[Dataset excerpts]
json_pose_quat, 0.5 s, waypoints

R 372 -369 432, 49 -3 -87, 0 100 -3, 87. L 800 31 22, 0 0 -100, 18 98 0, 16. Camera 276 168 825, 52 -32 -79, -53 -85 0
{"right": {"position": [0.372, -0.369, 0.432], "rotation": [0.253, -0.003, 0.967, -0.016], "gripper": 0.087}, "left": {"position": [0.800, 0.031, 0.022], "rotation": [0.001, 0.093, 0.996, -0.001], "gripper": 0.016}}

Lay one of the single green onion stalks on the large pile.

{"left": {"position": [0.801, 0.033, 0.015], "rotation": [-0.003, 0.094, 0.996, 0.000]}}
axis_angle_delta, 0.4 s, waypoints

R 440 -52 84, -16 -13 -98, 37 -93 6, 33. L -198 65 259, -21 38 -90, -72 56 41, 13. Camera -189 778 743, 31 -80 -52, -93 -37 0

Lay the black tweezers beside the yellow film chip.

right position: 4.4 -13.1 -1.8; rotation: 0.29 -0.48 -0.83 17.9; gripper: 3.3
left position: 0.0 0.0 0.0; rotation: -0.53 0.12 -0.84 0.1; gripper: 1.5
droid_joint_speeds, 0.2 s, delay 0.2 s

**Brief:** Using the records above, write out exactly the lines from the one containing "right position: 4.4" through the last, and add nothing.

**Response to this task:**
right position: 4.4 -13.1 -1.8; rotation: 0.29 -0.48 -0.83 17.9; gripper: 3.3
left position: 0.0 0.0 0.0; rotation: -0.53 0.12 -0.84 0.1; gripper: 1.5
droid_joint_speeds, 0.2 s, delay 0.2 s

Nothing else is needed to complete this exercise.